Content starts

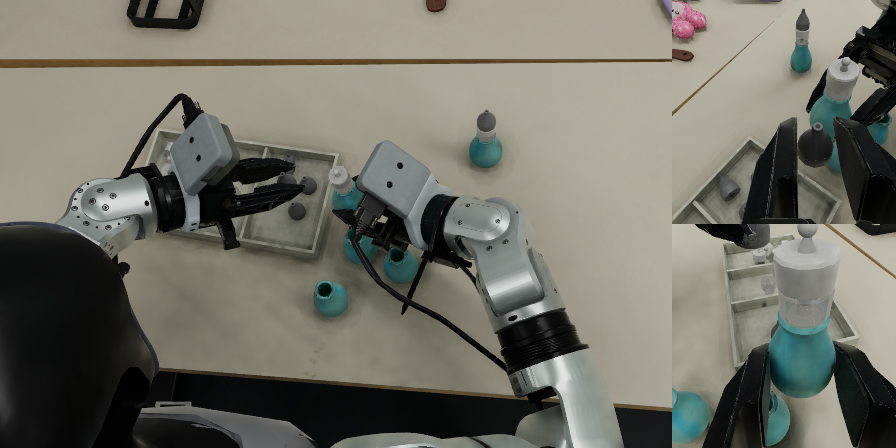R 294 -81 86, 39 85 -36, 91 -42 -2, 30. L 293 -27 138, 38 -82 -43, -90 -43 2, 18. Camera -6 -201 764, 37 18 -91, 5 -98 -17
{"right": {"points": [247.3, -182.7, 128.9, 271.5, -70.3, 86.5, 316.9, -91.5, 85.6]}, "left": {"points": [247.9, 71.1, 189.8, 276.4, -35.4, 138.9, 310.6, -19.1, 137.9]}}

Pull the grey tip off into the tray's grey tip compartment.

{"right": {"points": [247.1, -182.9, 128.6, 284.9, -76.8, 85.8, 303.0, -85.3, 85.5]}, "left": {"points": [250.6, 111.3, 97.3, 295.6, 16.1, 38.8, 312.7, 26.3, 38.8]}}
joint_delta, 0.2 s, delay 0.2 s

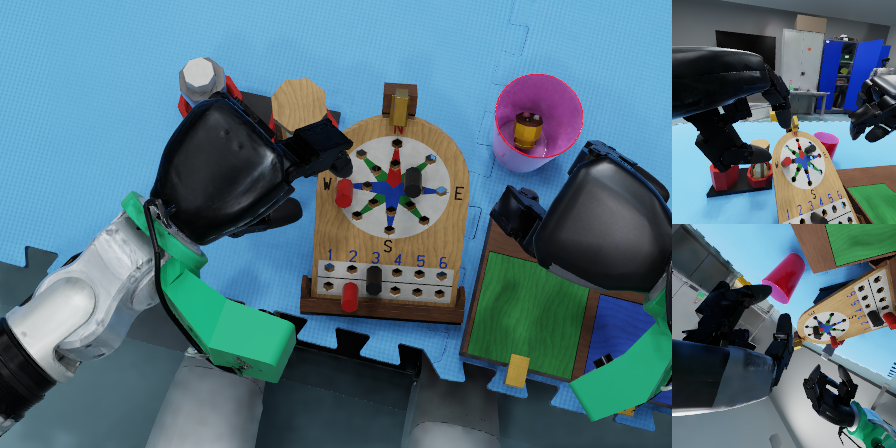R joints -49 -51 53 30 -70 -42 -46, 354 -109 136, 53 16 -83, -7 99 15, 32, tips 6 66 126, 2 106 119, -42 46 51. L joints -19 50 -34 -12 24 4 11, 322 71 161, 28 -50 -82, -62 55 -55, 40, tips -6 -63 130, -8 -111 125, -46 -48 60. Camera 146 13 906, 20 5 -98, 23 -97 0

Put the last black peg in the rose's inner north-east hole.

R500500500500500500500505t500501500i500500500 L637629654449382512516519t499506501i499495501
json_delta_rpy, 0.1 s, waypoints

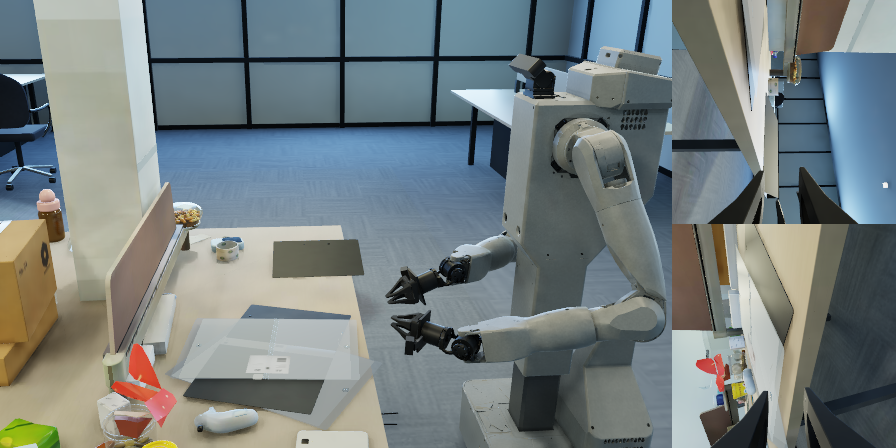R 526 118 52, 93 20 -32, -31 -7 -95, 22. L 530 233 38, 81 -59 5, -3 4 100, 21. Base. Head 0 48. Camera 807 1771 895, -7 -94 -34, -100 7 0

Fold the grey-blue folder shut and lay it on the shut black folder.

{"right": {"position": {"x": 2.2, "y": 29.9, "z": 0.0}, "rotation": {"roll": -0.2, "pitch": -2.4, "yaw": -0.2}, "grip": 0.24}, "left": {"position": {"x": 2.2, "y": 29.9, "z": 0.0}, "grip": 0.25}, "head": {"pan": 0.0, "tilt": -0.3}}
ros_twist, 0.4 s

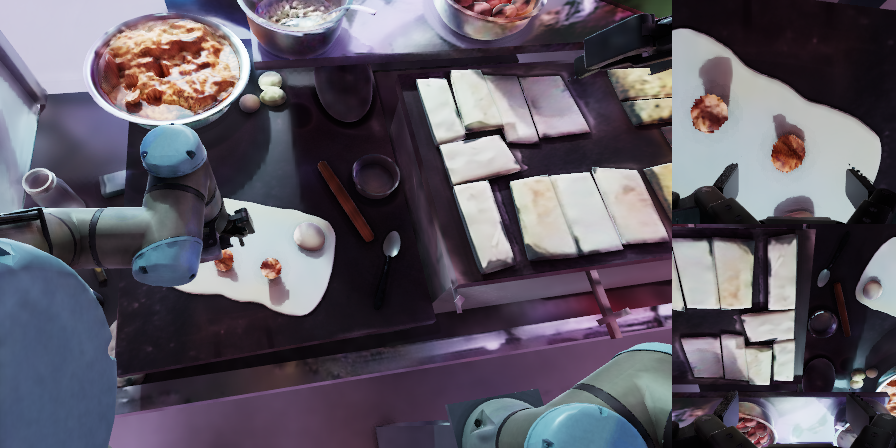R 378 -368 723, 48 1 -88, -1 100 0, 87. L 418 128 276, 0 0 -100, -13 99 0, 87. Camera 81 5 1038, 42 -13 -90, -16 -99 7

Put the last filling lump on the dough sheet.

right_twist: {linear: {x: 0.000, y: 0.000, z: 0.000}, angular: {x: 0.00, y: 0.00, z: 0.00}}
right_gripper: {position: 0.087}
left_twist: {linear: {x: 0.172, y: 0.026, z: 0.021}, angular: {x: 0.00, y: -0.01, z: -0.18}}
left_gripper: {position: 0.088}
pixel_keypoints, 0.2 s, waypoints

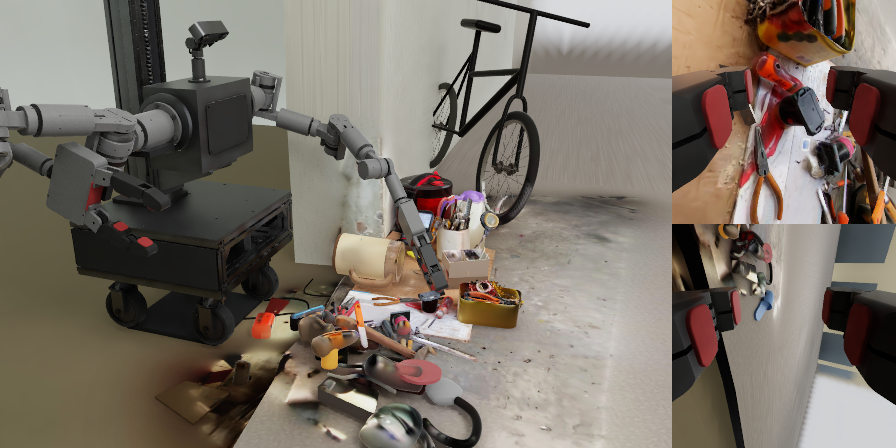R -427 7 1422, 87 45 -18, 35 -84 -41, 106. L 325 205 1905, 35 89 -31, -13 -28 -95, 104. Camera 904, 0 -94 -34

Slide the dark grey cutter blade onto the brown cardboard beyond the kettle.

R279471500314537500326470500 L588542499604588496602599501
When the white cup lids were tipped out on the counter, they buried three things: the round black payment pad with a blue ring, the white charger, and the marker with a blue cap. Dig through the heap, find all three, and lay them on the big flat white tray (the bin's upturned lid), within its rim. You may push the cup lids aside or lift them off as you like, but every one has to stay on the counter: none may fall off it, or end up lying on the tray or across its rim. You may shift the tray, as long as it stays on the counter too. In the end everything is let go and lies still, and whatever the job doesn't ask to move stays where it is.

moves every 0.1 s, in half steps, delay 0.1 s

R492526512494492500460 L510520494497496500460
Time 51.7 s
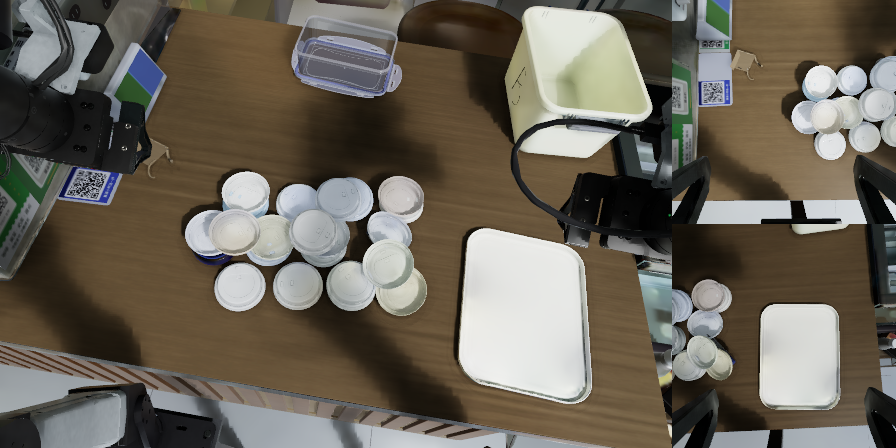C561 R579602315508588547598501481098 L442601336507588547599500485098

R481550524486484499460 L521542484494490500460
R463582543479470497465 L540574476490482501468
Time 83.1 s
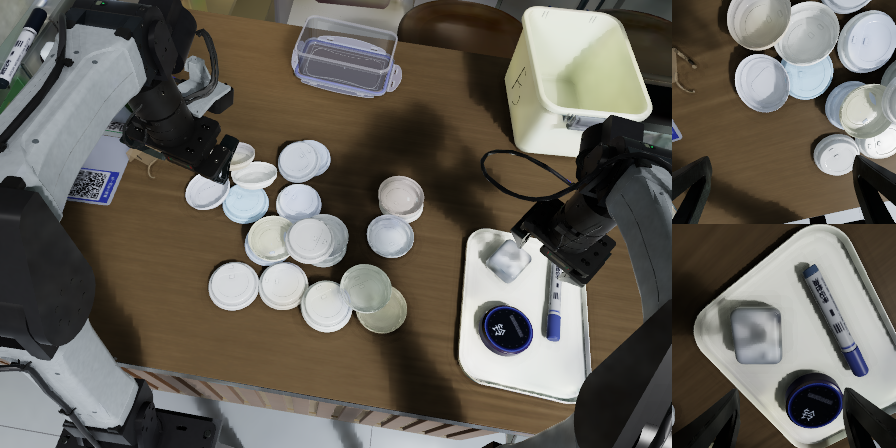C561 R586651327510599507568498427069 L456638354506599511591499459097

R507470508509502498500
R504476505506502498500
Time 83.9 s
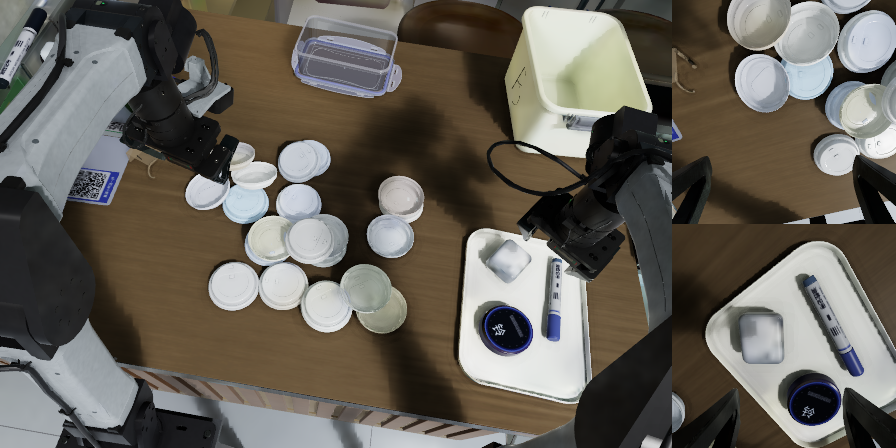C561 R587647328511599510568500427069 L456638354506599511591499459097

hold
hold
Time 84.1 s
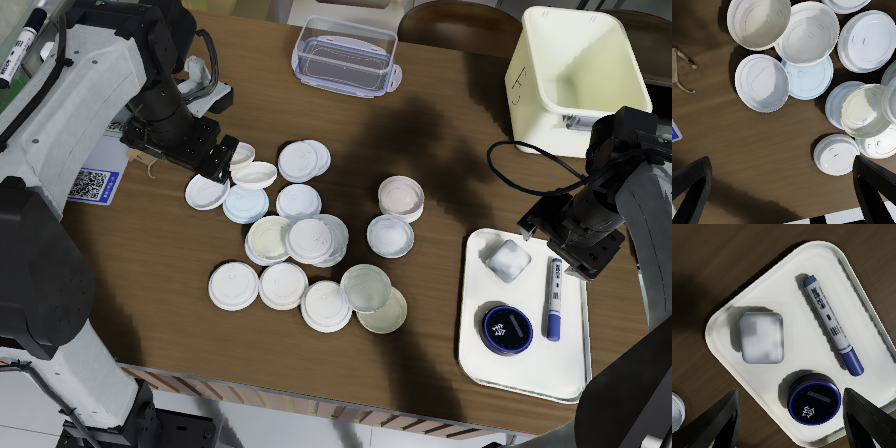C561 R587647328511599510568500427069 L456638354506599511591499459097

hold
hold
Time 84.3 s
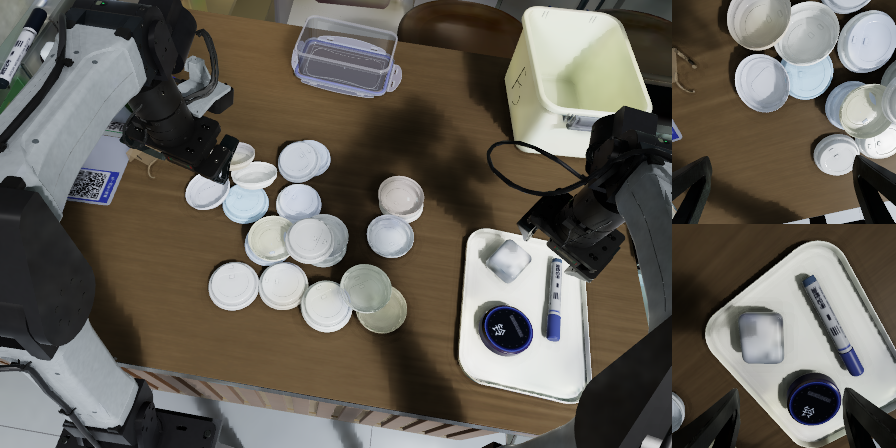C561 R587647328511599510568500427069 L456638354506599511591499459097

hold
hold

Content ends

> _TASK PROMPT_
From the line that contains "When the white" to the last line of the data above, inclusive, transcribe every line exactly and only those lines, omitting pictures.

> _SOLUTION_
When the white cup lids were tipped out on the counter, they buried three things: the round black payment pad with a blue ring, the white charger, and the marker with a blue cap. Dig through the heap, find all three, and lay them on the big flat white tray (the bin's upturned lid), within its rim. You may push the cup lids aside or lift them off as you like, but every one has to stay on the counter: none may fall off it, or end up lying on the tray or across its rim. You may shift the tray, as long as it stays on the counter too. In the end everything is let go and lies still, and whatever the job doesn't ask to move stays where it is.

moves every 0.1 s, in half steps, delay 0.1 s

R492526512494492500460 L510520494497496500460
Time 51.7 s
C561 R579602315508588547598501481098 L442601336507588547599500485098

R481550524486484499460 L521542484494490500460
R463582543479470497465 L540574476490482501468
Time 83.1 s
C561 R586651327510599507568498427069 L456638354506599511591499459097

R507470508509502498500
R504476505506502498500
Time 83.9 s
C561 R587647328511599510568500427069 L456638354506599511591499459097

hold
hold
Time 84.1 s
C561 R587647328511599510568500427069 L456638354506599511591499459097

hold
hold
Time 84.3 s
C561 R587647328511599510568500427069 L456638354506599511591499459097

hold
hold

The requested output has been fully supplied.